Regional Mountain Conference

The Austrian Alps supply about 60 % of the country’s electricity and represent a critical freshwater resource. As climate change increases the frequency and severity of droughts, reliable soil moisture observations are essential for drought early warning and effective water resource management. However, existing satellite-based surface soil moisture (SSM) products remain inadequate for mountainous regions. Scatterometer- and Synthetic Aperture Radar (SAR)-derived SSM datasets lack adequate snow cover masking, exclude steep slopes, and offer limited spatial resolution for capturing soil moisture variability across complex topography.
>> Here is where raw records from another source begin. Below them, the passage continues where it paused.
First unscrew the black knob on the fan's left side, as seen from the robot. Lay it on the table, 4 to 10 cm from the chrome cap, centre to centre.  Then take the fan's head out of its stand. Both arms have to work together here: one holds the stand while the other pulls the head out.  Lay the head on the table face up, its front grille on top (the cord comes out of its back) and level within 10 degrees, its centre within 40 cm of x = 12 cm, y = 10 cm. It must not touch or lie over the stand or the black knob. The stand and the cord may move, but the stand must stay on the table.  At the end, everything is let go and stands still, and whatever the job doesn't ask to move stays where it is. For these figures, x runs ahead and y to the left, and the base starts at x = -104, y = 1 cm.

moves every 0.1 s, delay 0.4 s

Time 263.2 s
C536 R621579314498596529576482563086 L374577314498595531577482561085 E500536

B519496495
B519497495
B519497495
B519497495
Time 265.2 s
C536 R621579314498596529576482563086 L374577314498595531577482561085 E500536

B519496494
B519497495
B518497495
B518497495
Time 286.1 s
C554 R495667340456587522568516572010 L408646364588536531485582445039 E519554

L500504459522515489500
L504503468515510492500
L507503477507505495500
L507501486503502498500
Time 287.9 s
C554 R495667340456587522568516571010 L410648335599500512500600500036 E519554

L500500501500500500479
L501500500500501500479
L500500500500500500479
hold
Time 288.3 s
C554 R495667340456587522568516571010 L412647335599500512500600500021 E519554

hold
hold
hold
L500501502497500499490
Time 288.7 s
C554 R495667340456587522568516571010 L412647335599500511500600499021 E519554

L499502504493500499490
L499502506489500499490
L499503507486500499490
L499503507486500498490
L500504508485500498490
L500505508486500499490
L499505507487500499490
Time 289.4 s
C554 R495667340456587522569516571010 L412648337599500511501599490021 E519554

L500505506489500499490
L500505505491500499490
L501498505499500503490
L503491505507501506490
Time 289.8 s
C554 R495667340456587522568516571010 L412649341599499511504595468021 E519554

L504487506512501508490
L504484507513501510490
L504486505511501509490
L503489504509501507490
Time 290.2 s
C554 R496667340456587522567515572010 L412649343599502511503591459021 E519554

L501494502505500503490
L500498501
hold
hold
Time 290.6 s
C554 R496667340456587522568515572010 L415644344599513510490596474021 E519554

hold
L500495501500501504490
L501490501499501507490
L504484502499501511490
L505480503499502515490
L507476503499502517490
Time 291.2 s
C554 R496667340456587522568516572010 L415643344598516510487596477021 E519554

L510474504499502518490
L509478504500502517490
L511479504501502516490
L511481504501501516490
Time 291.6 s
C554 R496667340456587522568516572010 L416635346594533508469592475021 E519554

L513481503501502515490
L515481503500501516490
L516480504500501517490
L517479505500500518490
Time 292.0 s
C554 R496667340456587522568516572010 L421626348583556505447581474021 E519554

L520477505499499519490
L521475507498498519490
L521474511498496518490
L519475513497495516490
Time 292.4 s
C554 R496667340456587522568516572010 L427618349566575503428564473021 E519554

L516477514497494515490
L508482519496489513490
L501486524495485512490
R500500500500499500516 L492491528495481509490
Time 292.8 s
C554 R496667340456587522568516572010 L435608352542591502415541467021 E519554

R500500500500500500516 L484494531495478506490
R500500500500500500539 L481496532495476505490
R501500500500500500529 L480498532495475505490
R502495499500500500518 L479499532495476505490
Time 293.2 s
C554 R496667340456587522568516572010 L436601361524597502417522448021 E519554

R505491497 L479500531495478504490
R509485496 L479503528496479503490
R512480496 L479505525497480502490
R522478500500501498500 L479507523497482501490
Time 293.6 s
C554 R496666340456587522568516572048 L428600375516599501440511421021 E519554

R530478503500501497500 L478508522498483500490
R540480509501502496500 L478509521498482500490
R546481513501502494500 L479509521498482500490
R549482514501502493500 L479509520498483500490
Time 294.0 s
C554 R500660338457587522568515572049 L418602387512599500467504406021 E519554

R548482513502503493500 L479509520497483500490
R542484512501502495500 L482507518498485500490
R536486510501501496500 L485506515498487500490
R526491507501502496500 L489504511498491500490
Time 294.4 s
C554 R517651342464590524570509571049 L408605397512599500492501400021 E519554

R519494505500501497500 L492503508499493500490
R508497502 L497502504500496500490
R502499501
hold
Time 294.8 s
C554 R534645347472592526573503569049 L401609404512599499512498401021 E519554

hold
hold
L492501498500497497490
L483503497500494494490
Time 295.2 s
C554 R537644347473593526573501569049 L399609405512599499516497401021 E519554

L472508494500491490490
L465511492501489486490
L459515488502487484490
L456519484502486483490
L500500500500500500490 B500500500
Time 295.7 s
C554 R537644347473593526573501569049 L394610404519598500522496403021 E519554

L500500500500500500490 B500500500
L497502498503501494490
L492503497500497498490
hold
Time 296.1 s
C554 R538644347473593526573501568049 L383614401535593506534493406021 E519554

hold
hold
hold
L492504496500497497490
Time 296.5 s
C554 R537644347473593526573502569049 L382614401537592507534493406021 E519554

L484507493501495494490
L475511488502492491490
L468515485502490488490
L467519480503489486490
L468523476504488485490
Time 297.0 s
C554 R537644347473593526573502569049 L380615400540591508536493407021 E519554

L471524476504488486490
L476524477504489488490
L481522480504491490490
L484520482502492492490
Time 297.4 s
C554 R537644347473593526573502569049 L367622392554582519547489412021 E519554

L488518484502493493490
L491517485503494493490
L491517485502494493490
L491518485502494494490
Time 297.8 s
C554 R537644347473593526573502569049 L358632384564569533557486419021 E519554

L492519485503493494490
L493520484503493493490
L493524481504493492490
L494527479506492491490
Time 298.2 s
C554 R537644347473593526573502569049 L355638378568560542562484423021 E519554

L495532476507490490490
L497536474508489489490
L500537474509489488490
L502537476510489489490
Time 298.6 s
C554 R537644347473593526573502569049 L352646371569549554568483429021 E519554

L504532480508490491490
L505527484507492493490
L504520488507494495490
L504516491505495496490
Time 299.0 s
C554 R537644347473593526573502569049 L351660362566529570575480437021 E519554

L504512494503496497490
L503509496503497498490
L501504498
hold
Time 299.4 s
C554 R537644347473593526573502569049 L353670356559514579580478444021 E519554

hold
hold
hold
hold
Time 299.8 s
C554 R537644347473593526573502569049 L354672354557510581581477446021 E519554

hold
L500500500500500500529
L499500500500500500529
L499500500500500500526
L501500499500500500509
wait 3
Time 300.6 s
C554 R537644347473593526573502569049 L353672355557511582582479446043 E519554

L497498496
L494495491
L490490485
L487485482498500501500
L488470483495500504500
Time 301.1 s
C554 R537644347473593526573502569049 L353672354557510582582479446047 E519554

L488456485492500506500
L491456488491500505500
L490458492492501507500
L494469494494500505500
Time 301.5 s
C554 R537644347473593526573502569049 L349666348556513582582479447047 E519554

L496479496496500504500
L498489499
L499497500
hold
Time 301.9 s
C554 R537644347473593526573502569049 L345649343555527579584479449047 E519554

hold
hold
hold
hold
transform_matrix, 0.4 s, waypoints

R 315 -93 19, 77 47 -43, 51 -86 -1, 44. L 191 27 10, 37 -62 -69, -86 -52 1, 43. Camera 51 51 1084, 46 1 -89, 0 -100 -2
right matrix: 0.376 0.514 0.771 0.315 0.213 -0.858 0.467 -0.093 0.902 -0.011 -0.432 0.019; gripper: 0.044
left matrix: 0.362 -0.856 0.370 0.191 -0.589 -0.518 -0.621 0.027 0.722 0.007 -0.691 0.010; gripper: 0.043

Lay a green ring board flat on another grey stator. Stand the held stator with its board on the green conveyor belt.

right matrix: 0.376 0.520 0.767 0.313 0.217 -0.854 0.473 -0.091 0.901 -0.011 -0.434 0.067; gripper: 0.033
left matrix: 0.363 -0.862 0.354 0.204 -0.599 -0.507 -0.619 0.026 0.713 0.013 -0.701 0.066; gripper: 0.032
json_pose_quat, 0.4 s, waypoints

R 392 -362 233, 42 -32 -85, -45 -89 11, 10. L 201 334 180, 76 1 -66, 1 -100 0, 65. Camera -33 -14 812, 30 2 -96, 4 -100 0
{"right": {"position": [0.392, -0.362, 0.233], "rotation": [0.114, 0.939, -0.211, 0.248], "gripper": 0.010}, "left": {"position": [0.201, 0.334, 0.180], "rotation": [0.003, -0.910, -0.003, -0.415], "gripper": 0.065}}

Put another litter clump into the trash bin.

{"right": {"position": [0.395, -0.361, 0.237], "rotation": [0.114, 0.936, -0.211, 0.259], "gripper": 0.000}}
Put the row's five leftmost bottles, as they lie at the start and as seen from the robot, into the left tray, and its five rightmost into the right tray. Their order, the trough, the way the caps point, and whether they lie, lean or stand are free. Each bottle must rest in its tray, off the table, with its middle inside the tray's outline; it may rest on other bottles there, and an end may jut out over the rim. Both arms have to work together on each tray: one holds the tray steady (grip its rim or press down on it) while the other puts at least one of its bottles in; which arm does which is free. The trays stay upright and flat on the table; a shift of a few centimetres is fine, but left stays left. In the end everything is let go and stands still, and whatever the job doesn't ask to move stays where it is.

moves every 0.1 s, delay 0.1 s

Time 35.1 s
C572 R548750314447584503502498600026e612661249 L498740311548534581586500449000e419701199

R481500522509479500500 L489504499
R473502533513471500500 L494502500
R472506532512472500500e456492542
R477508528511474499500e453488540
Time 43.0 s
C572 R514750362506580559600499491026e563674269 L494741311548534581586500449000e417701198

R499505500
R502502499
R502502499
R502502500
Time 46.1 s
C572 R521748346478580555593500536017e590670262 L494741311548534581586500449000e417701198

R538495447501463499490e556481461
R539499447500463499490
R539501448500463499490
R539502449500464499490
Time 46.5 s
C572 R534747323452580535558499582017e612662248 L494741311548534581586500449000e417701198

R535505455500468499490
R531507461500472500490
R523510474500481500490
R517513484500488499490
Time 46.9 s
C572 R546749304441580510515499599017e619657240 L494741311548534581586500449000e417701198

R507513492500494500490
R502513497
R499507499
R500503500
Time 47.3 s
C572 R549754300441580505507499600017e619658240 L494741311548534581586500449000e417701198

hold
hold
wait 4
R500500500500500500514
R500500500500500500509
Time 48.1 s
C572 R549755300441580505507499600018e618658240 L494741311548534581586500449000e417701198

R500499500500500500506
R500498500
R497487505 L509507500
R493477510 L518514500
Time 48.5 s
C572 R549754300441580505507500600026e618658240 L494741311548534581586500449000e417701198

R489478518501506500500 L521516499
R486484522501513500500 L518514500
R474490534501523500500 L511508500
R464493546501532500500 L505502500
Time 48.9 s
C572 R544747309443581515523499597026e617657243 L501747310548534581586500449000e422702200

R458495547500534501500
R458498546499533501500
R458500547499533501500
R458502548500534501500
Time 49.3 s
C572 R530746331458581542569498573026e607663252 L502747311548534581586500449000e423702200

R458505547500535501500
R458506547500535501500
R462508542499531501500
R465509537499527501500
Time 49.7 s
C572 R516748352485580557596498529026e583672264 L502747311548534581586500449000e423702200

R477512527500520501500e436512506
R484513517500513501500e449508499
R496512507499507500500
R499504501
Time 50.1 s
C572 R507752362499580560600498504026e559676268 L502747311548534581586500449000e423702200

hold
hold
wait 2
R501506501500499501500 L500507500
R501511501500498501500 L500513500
Within the Digital Twin for Austria – Alpine Hydrology and Future Hazards project, we address these limitations through two complementary strategies. First, we integrate daily satellite-derived snow cover from combined Sentinel-3 SLSTR and OLCI data (∼200 m) into HSAF ASCAT SSM (6.25 km) and HSAF DIREX SSM (500 m) to filter unreliable soil moisture observations and enable identification of true soil moisture anomalies. This daily satellite-based snow masking substantially improves retrieval accuracy. Both ASCAT and DIREX SSM show increased correlation with ERA5-Land, and in-situ validation for ASCAT SSM indicates a significant bias reduction, from 0.1–0.25 m³/m³ to 0.05–0.20 m³/m³, when snow-contaminated observations are properly filtered. Second, we introduce the AlpineSSM product, a novel Sentinel-1 retrieval that aggregates terrain-corrected backscatter into elevation bands stratified by sub-basin and binary north-south aspect, enabling soil moisture monitoring across over 80 % of the Austrian Alps, including slopes and high-altitude areas. Validation against ERA5-Land confirms robust performance at lower elevations (Pearson r > 0.46 below 400 m), while comparison with 264 Geosphere precipitation stations (2016–2024) demonstrates the product’s ability to track post-rainfall moisture anomalies, with strongest correlations for grasslands and south-facing slopes below 400 m (Spearman r > 0.47). Performance declines over dense vegetation and at higher elevations.

By enhancing operational products through satellite-based snow masking and introducing the AlpineSSM product, this work delivers more reliable and spatially comprehensive soil moisture retrieval across the Austrian Alps, addressing critical observational gaps that have historically limited drought detection in mountainous regions.